Israeli tanks fired on Syrian targets from the occupied Golan Heights Thursday, an AFP photographer and the military said.
The strikes targeted “two temporary structures” used by the Syrian army in violation of the 1974 disengagement agreement between the two countries, the military said in a statement.
The AFP photographer witnessed an Israeli tank firing at least two shells.
Israel captured the Golan Heights from Syria during the Six-Day War of 1967 and later annexed the territory in a move not recognised by the United Nations.
Smoke billowed from a Syrian position near the demarcation line after the Israeli bombardment, visible from the Druze village of Majdal Shams on the Israeli-occupied side.

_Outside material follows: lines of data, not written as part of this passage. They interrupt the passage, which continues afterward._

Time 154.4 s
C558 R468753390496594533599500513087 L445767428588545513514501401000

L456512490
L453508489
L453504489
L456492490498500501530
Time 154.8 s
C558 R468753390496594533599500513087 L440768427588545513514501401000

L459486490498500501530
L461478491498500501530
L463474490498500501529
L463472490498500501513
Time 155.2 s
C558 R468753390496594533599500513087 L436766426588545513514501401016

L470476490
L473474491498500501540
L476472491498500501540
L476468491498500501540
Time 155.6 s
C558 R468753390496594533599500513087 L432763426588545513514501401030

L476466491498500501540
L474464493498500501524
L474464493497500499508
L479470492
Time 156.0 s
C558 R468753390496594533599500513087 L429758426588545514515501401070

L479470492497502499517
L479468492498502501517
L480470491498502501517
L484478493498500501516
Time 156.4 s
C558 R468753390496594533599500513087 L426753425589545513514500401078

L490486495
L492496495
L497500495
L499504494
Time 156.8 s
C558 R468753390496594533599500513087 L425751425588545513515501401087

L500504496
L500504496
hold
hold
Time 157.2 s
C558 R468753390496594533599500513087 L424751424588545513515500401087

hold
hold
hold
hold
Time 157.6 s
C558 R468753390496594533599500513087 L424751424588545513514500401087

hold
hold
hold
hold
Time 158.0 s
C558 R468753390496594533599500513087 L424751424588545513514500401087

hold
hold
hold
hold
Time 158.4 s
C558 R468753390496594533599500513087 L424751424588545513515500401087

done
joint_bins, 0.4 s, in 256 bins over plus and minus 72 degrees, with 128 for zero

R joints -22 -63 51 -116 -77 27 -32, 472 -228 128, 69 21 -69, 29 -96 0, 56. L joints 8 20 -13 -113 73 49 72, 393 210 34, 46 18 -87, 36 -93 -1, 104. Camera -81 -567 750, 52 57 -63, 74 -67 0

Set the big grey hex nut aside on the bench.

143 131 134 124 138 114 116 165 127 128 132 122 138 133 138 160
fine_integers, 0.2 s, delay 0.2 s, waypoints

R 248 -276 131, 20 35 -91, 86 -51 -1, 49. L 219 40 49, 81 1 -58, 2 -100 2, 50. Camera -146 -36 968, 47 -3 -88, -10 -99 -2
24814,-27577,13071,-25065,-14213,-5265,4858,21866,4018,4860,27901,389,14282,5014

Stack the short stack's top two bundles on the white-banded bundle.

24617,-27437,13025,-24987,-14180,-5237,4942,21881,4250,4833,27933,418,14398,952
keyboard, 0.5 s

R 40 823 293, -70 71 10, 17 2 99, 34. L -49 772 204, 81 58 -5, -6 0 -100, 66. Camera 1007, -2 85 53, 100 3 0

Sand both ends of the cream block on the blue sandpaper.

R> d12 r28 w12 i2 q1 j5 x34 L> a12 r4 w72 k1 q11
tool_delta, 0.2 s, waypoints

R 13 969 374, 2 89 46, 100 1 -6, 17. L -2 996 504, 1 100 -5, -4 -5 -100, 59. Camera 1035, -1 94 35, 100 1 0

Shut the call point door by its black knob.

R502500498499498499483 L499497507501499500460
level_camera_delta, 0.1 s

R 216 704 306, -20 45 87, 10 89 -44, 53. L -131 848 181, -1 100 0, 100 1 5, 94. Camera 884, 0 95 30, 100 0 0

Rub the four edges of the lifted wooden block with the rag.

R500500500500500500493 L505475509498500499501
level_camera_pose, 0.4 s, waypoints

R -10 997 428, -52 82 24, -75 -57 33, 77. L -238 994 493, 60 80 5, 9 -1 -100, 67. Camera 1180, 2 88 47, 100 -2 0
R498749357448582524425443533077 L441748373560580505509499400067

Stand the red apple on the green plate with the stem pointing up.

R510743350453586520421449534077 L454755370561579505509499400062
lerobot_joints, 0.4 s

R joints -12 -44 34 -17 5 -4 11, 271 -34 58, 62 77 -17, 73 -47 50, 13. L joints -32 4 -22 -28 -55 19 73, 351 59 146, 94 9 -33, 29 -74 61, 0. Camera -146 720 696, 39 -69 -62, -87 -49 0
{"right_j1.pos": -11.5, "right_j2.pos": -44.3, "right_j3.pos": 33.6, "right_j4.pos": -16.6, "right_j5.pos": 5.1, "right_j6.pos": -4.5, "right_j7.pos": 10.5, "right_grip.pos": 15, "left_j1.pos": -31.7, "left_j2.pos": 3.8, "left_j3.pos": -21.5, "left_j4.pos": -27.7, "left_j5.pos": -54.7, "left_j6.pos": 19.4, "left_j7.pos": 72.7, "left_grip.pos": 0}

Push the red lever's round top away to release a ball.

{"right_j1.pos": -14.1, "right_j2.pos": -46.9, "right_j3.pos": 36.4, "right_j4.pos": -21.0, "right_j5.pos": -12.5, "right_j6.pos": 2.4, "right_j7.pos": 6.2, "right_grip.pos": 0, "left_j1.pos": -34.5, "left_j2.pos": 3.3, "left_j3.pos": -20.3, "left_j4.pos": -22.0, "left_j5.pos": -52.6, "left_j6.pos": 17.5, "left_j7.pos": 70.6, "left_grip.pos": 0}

An AFP journalist saw Israeli tanks and bulldozers enter the buffer zone in a move permitted under the accord, which ended the 1973 Arab-Israeli war.
The tank fire hit surveillance positions used by Syrian troops and allied militia, the Syrian Observatory for Human Rights said. No casualties were reported.
It followed an Israeli drone strike that killed two members of Palestinian militant group Islamic Jihad earlier Thursday, according to the Britain-based war monitor, which has a network of sources inside Syria.
The Israeli military told AFP it would not comment on the reported assassination, which happened near the demarcation line, according to the Observatory.
Repeated Israeli strikes
During more than a decade of war in Syria, neighbouring Israel has launched hundreds of air strikes on its territory, primarily targeting Iran-backed forces and Hezbollah fighters as well as Syrian army positions.
Two soldiers were killed in Israeli strikes on Syria’s Mediterranean coast earlier this month, the official Syrian Arab News Agency reported.
In a rare exchange across the demarcation line, Israel hit Syrian targets with drone fire in April after it said six rockets were launched from the country.
Some of the Syrian fire hit the occupied Golan, the army said at the time, prompting warning sirens to sound in several areas.
Thursday’s strikes come ahead of the 50th anniversary of the 1973 war, in which Egypt and Syria launched a surprise attack on the Jewish fast of Yom Kippur to try to win back their lost territories.
In 1974, a United Nations force was dispatched to a buffer zone on the Golan Heights and tasked with monitoring a ceasefire.
At least 25,000 Israeli settlers live in the territory, joining at least 23,000 Druze who remained on the land after Israel captured it.
The majority of the Golan’s Druze — followers of an offshoot of Shiite Islam — still consider themselves Syrian. Most do not hold Israeli citizenship.